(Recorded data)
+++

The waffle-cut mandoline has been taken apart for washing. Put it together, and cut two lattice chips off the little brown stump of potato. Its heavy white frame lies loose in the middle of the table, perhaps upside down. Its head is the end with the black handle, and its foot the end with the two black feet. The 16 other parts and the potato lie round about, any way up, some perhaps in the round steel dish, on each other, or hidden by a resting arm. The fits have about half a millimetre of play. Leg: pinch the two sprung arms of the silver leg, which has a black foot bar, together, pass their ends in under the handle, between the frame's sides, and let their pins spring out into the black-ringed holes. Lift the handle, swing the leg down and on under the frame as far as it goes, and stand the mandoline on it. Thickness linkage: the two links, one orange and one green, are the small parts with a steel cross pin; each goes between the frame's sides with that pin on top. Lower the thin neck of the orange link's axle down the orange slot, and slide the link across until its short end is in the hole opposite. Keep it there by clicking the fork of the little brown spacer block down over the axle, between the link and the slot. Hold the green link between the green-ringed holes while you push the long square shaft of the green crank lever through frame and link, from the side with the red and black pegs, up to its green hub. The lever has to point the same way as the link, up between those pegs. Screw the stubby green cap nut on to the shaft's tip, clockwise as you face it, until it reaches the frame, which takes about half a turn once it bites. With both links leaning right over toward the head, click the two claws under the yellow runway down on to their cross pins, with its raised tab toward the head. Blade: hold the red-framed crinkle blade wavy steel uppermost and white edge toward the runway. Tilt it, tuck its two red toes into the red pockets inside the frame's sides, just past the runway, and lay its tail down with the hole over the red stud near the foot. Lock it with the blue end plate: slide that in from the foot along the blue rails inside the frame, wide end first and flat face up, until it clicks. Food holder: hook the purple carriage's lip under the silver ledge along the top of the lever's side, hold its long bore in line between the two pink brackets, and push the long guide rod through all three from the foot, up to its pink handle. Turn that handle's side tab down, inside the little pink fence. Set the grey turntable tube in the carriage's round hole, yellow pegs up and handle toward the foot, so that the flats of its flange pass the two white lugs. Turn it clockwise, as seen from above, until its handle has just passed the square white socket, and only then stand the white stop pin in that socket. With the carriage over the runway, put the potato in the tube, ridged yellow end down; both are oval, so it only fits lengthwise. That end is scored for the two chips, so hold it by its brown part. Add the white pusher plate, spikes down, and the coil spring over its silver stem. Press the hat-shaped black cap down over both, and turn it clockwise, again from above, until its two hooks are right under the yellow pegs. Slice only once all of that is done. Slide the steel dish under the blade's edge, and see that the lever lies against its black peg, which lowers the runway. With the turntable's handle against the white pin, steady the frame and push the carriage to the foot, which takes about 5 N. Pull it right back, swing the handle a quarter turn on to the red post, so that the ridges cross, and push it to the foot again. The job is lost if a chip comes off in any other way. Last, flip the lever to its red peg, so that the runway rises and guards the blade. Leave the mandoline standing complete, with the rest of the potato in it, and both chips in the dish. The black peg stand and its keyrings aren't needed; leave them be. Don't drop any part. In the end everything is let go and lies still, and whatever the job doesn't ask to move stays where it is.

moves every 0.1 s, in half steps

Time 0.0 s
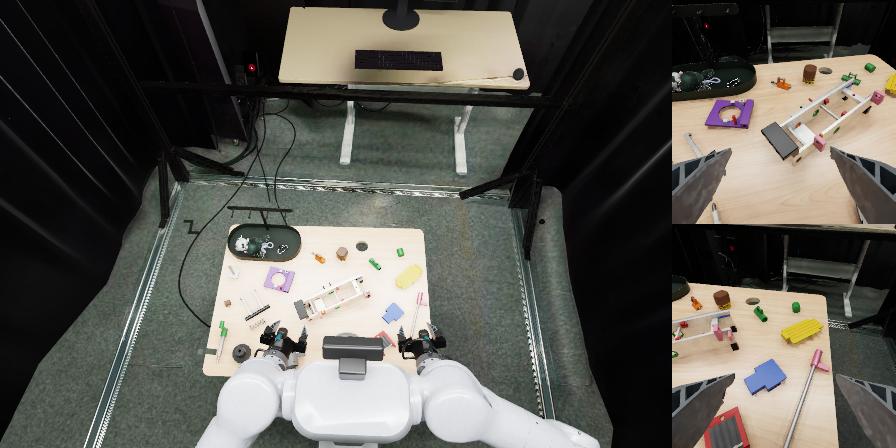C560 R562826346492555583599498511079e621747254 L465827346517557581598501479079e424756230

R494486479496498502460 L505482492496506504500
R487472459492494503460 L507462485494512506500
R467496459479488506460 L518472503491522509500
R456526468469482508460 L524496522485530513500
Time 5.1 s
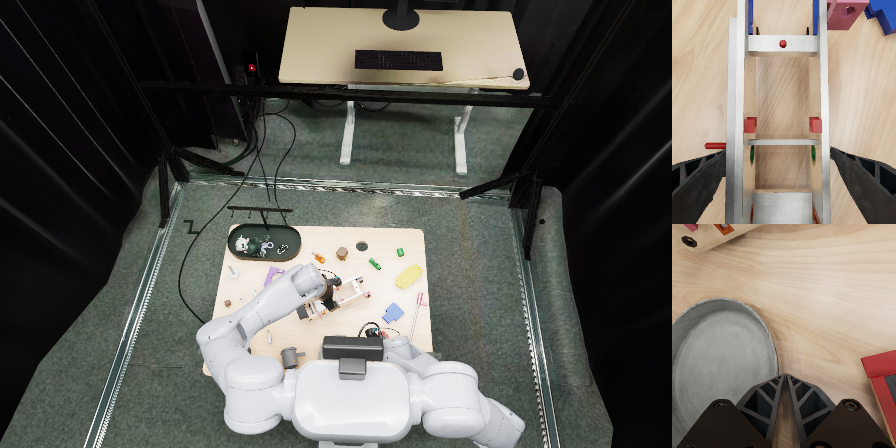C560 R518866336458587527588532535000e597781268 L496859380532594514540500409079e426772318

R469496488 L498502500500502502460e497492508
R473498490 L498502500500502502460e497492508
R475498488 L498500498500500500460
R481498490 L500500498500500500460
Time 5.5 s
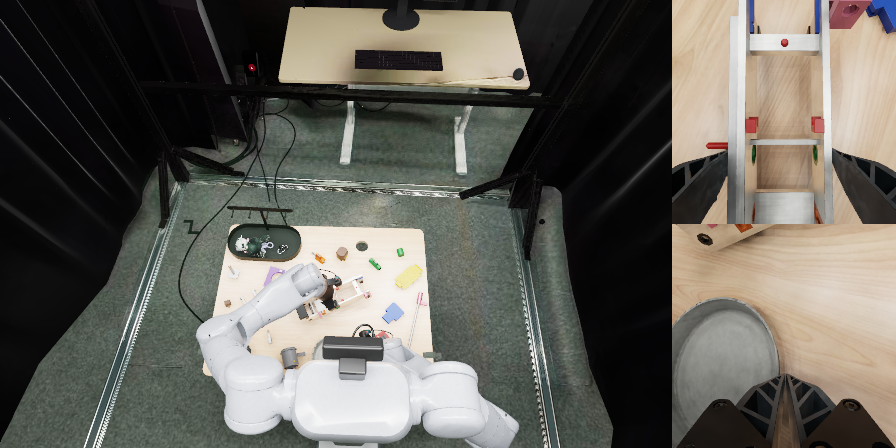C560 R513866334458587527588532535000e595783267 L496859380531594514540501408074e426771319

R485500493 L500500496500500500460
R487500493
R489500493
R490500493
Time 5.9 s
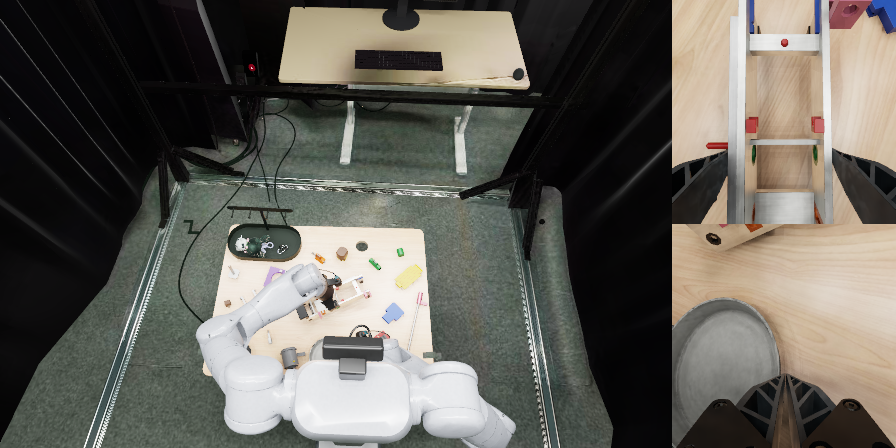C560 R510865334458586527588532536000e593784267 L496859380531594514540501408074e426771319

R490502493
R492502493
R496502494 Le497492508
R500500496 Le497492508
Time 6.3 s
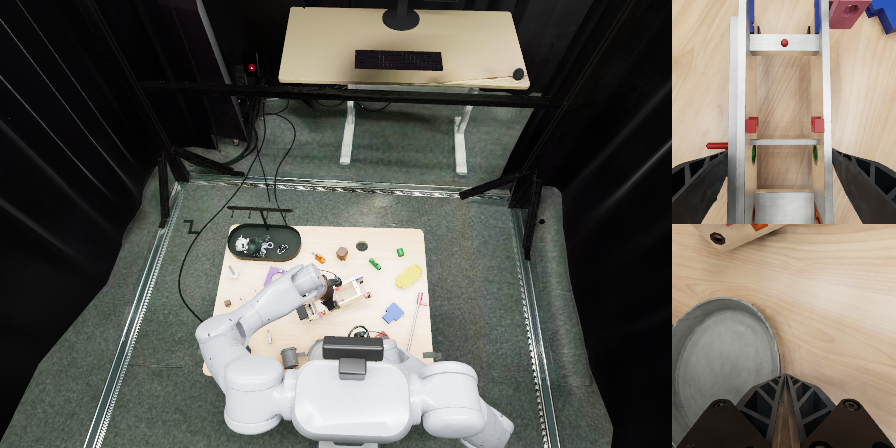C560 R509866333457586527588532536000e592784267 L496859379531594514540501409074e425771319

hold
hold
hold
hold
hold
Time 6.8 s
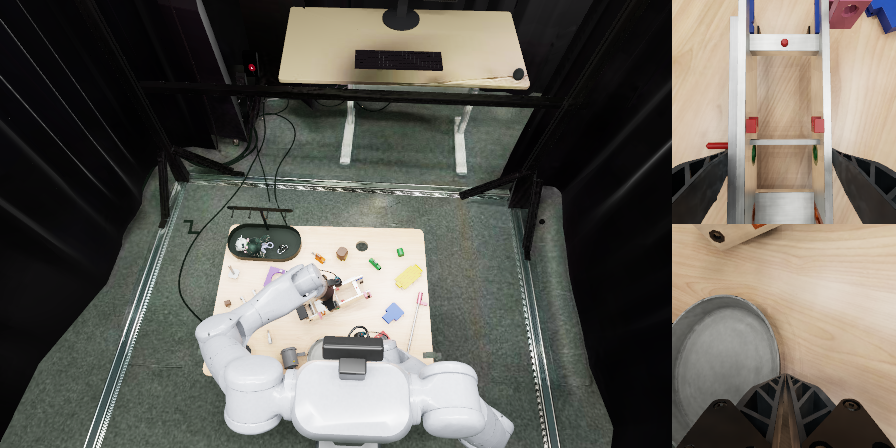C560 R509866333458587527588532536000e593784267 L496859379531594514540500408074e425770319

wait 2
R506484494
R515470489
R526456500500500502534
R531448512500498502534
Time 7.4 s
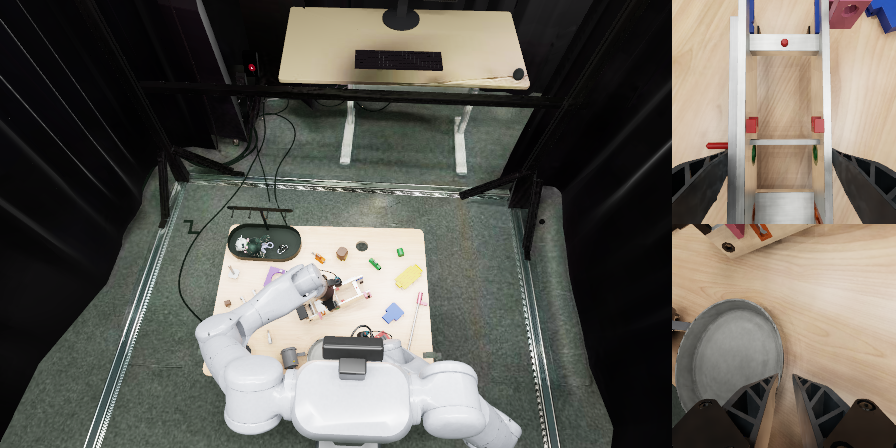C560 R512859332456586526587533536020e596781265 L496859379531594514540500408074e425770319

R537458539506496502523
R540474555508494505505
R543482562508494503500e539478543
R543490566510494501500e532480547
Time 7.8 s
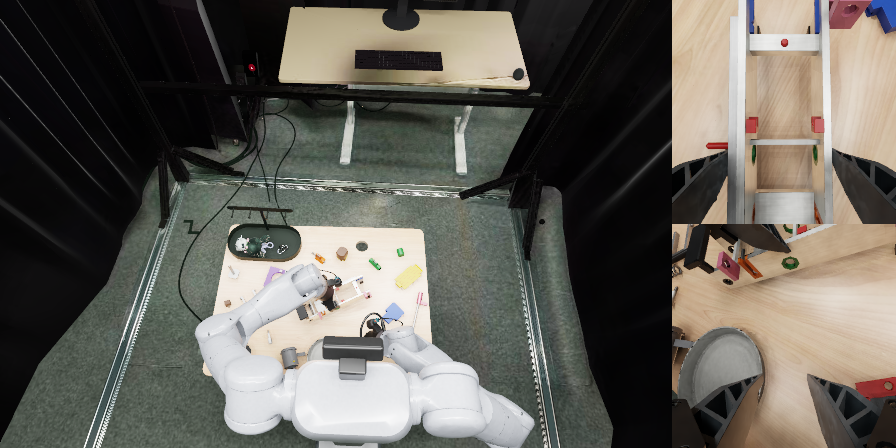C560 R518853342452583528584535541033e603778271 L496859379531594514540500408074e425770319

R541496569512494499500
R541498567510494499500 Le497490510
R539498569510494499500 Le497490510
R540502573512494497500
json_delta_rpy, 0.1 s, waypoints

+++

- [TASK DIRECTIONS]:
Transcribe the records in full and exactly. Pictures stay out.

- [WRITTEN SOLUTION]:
The waffle-cut mandoline has been taken apart for washing. Put it together, and cut two lattice chips off the little brown stump of potato. Its heavy white frame lies loose in the middle of the table, perhaps upside down. Its head is the end with the black handle, and its foot the end with the two black feet. The 16 other parts and the potato lie round about, any way up, some perhaps in the round steel dish, on each other, or hidden by a resting arm. The fits have about half a millimetre of play. Leg: pinch the two sprung arms of the silver leg, which has a black foot bar, together, pass their ends in under the handle, between the frame's sides, and let their pins spring out into the black-ringed holes. Lift the handle, swing the leg down and on under the frame as far as it goes, and stand the mandoline on it. Thickness linkage: the two links, one orange and one green, are the small parts with a steel cross pin; each goes between the frame's sides with that pin on top. Lower the thin neck of the orange link's axle down the orange slot, and slide the link across until its short end is in the hole opposite. Keep it there by clicking the fork of the little brown spacer block down over the axle, between the link and the slot. Hold the green link between the green-ringed holes while you push the long square shaft of the green crank lever through frame and link, from the side with the red and black pegs, up to its green hub. The lever has to point the same way as the link, up between those pegs. Screw the stubby green cap nut on to the shaft's tip, clockwise as you face it, until it reaches the frame, which takes about half a turn once it bites. With both links leaning right over toward the head, click the two claws under the yellow runway down on to their cross pins, with its raised tab toward the head. Blade: hold the red-framed crinkle blade wavy steel uppermost and white edge toward the runway. Tilt it, tuck its two red toes into the red pockets inside the frame's sides, just past the runway, and lay its tail down with the hole over the red stud near the foot. Lock it with the blue end plate: slide that in from the foot along the blue rails inside the frame, wide end first and flat face up, until it clicks. Food holder: hook the purple carriage's lip under the silver ledge along the top of the lever's side, hold its long bore in line between the two pink brackets, and push the long guide rod through all three from the foot, up to its pink handle. Turn that handle's side tab down, inside the little pink fence. Set the grey turntable tube in the carriage's round hole, yellow pegs up and handle toward the foot, so that the flats of its flange pass the two white lugs. Turn it clockwise, as seen from above, until its handle has just passed the square white socket, and only then stand the white stop pin in that socket. With the carriage over the runway, put the potato in the tube, ridged yellow end down; both are oval, so it only fits lengthwise. That end is scored for the two chips, so hold it by its brown part. Add the white pusher plate, spikes down, and the coil spring over its silver stem. Press the hat-shaped black cap down over both, and turn it clockwise, again from above, until its two hooks are right under the yellow pegs. Slice only once all of that is done. Slide the steel dish under the blade's edge, and see that the lever lies against its black peg, which lowers the runway. With the turntable's handle against the white pin, steady the frame and push the carriage to the foot, which takes about 5 N. Pull it right back, swing the handle a quarter turn on to the red post, so that the ridges cross, and push it to the foot again. The job is lost if a chip comes off in any other way. Last, flip the lever to its red peg, so that the runway rises and guards the blade. Leave the mandoline standing complete, with the rest of the potato in it, and both chips in the dish. The black peg stand and its keyrings aren't needed; leave them be. Don't drop any part. In the end everything is let go and lies still, and whatever the job doesn't ask to move stays where it is.

moves every 0.1 s, in half steps

Time 0.0 s
C560 R562826346492555583599498511079e621747254 L465827346517557581598501479079e424756230

R494486479496498502460 L505482492496506504500
R487472459492494503460 L507462485494512506500
R467496459479488506460 L518472503491522509500
R456526468469482508460 L524496522485530513500
Time 5.1 s
C560 R518866336458587527588532535000e597781268 L496859380532594514540500409079e426772318

R469496488 L498502500500502502460e497492508
R473498490 L498502500500502502460e497492508
R475498488 L498500498500500500460
R481498490 L500500498500500500460
Time 5.5 s
C560 R513866334458587527588532535000e595783267 L496859380531594514540501408074e426771319

R485500493 L500500496500500500460
R487500493
R489500493
R490500493
Time 5.9 s
C560 R510865334458586527588532536000e593784267 L496859380531594514540501408074e426771319

R490502493
R492502493
R496502494 Le497492508
R500500496 Le497492508
Time 6.3 s
C560 R509866333457586527588532536000e592784267 L496859379531594514540501409074e425771319

hold
hold
hold
hold
hold
Time 6.8 s
C560 R509866333458587527588532536000e593784267 L496859379531594514540500408074e425770319

wait 2
R506484494
R515470489
R526456500500500502534
R531448512500498502534
Time 7.4 s
C560 R512859332456586526587533536020e596781265 L496859379531594514540500408074e425770319

R537458539506496502523
R540474555508494505505
R543482562508494503500e539478543
R543490566510494501500e532480547
Time 7.8 s
C560 R518853342452583528584535541033e603778271 L496859379531594514540500408074e425770319

R541496569512494499500
R541498567510494499500 Le497490510
R539498569510494499500 Le497490510
R540502573512494497500
json_delta_rpy, 0.1 s, waypoints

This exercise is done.